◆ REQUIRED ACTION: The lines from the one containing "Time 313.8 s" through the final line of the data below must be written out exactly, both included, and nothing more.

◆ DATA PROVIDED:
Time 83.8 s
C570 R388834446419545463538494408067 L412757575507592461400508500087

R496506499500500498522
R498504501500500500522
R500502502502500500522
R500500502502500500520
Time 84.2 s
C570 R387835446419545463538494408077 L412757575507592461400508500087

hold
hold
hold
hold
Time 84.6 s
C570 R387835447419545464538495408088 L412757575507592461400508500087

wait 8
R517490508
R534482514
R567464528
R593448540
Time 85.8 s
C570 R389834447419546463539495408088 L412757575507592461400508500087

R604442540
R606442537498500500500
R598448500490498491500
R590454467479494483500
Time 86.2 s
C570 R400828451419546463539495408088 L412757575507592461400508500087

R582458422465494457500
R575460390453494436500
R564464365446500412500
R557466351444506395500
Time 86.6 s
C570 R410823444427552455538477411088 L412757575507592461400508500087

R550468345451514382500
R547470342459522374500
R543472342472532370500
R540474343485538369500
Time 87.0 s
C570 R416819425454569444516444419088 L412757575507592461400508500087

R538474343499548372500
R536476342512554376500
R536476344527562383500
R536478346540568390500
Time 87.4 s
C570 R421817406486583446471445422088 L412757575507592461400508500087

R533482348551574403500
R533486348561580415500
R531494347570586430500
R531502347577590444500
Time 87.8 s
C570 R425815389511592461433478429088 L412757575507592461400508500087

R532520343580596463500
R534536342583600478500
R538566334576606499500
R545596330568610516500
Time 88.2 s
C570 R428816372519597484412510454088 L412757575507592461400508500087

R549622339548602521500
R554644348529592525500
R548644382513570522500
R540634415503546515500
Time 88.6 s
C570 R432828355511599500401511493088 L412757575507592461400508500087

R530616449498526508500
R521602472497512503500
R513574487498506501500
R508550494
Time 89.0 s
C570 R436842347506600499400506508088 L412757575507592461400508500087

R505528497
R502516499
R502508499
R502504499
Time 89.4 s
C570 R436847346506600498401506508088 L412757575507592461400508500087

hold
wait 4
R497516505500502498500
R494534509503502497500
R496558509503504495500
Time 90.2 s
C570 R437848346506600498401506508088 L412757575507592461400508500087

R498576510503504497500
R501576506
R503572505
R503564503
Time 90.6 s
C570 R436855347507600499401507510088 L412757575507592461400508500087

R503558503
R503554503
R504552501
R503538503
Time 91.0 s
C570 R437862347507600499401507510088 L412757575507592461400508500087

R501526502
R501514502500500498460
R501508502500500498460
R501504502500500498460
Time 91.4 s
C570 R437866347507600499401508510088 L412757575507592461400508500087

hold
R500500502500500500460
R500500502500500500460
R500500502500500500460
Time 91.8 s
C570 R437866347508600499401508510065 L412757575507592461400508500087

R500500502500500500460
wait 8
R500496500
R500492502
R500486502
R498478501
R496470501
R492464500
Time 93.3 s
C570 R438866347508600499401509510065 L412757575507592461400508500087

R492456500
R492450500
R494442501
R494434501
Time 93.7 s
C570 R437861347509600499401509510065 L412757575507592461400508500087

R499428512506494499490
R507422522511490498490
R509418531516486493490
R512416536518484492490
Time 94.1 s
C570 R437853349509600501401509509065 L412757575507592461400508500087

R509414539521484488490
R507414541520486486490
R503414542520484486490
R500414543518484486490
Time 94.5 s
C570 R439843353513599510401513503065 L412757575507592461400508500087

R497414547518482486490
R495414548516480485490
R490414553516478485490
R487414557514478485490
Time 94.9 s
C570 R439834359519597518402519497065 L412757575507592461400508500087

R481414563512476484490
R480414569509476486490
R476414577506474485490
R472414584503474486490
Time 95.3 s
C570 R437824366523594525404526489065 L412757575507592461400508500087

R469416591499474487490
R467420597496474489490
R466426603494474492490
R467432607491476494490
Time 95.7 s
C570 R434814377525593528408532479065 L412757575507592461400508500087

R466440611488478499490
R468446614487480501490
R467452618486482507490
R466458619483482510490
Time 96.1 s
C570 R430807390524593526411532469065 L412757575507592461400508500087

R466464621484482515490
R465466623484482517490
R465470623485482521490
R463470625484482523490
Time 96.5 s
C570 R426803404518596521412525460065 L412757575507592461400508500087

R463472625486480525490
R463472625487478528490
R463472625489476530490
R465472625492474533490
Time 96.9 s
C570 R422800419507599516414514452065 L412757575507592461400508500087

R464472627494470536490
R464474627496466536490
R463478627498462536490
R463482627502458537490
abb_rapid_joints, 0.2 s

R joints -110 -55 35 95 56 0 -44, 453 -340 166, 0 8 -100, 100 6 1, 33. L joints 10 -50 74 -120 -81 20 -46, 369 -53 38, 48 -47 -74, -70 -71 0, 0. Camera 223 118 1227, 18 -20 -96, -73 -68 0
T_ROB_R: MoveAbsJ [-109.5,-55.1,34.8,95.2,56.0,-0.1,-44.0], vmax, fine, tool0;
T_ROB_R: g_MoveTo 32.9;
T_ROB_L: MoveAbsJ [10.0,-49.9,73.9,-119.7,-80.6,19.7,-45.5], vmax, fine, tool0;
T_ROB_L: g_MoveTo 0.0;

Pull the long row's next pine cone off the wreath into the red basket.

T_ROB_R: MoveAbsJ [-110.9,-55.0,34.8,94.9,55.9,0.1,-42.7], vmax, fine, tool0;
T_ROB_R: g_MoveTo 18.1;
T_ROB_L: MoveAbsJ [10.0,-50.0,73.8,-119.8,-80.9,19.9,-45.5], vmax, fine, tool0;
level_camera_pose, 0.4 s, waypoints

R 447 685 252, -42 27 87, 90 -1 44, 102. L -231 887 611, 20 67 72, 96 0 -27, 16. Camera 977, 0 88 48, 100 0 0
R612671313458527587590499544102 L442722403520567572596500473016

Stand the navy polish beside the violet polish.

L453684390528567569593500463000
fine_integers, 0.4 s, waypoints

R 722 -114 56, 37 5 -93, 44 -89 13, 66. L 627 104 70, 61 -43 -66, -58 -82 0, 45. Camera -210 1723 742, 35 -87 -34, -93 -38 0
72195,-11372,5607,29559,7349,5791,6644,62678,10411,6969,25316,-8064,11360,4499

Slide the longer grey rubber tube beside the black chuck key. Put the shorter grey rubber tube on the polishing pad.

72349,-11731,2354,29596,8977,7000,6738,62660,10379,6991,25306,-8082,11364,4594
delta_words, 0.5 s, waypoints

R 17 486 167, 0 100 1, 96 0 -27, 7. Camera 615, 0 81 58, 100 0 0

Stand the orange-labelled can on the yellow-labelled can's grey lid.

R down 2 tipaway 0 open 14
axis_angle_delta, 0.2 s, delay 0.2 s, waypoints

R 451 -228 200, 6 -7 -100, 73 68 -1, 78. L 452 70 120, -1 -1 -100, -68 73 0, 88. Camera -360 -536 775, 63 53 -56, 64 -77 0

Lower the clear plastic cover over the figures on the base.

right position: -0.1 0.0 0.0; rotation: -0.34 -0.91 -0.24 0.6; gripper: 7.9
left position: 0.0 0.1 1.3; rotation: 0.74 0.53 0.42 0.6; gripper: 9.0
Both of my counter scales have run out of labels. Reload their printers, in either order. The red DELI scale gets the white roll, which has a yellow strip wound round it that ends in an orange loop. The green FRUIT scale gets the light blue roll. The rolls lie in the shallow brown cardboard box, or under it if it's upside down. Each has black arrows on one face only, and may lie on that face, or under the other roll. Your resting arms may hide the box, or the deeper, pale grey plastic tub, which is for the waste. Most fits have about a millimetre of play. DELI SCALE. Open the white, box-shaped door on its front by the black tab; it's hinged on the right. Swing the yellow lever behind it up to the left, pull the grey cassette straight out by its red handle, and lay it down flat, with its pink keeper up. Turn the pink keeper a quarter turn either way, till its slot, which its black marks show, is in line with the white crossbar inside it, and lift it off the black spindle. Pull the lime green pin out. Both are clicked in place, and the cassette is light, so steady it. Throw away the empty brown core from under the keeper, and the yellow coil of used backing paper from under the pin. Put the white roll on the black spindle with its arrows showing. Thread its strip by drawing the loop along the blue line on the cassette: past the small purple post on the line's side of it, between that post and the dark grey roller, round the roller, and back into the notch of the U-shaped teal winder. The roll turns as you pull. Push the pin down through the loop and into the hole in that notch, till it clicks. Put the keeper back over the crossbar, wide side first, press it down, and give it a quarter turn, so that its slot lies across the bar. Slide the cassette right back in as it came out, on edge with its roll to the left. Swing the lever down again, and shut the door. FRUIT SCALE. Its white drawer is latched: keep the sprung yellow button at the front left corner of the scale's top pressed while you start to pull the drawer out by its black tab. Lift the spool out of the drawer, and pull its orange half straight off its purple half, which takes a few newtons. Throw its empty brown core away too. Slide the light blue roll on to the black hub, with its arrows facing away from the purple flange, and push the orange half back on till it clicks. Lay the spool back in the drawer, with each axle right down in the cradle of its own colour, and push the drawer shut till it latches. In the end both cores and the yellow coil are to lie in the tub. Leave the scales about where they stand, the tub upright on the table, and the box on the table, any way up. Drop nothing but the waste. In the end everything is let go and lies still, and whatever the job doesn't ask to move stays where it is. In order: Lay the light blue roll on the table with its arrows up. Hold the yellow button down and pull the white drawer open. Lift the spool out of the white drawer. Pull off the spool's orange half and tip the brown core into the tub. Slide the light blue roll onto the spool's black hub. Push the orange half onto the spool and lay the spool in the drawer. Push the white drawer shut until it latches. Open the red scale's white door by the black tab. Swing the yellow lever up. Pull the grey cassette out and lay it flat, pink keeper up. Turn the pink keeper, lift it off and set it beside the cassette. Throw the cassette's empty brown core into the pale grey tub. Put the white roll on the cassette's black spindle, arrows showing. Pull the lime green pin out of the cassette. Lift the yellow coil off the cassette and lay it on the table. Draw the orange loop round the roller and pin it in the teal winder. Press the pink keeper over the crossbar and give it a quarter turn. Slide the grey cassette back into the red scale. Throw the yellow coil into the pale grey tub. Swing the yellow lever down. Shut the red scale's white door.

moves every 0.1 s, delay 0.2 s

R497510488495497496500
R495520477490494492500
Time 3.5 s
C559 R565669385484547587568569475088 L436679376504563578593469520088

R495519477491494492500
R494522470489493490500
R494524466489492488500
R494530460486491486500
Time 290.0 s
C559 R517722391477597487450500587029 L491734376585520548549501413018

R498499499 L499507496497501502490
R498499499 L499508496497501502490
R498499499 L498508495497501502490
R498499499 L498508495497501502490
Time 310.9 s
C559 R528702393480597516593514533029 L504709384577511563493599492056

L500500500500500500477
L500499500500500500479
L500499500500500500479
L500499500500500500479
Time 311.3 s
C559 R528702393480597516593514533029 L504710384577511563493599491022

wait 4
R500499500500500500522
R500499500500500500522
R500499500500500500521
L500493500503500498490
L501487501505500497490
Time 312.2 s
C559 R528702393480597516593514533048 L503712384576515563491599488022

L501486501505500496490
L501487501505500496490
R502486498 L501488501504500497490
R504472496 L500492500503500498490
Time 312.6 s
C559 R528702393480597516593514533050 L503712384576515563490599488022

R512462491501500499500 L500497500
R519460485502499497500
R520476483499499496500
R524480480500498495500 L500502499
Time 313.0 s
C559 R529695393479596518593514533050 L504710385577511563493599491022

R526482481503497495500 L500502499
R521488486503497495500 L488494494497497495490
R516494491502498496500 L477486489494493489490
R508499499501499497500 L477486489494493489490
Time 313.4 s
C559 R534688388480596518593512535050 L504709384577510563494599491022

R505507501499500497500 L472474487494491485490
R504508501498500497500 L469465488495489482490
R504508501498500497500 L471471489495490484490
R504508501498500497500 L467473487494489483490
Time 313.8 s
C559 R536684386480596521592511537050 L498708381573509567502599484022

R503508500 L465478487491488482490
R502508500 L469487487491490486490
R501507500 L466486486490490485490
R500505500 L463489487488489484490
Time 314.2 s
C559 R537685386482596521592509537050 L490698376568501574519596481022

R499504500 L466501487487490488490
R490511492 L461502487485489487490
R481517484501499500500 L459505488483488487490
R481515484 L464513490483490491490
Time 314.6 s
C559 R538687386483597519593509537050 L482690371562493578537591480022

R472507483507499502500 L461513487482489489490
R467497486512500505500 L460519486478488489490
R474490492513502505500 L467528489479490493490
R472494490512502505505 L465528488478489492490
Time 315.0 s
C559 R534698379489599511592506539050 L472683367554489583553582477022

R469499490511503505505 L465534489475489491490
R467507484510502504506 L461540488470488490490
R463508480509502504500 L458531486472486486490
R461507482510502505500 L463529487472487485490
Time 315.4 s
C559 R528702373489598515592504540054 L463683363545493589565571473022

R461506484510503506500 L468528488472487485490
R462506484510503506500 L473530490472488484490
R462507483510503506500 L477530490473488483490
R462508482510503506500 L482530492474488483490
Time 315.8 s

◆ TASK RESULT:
Time 313.8 s
C559 R536684386480596521592511537050 L498708381573509567502599484022

R503508500 L465478487491488482490
R502508500 L469487487491490486490
R501507500 L466486486490490485490
R500505500 L463489487488489484490
Time 314.2 s
C559 R537685386482596521592509537050 L490698376568501574519596481022

R499504500 L466501487487490488490
R490511492 L461502487485489487490
R481517484501499500500 L459505488483488487490
R481515484 L464513490483490491490
Time 314.6 s
C559 R538687386483597519593509537050 L482690371562493578537591480022

R472507483507499502500 L461513487482489489490
R467497486512500505500 L460519486478488489490
R474490492513502505500 L467528489479490493490
R472494490512502505505 L465528488478489492490
Time 315.0 s
C559 R534698379489599511592506539050 L472683367554489583553582477022

R469499490511503505505 L465534489475489491490
R467507484510502504506 L461540488470488490490
R463508480509502504500 L458531486472486486490
R461507482510502505500 L463529487472487485490
Time 315.4 s
C559 R528702373489598515592504540054 L463683363545493589565571473022

R461506484510503506500 L468528488472487485490
R462506484510503506500 L473530490472488484490
R462507483510503506500 L477530490473488483490
R462508482510503506500 L482530492474488483490
Time 315.8 s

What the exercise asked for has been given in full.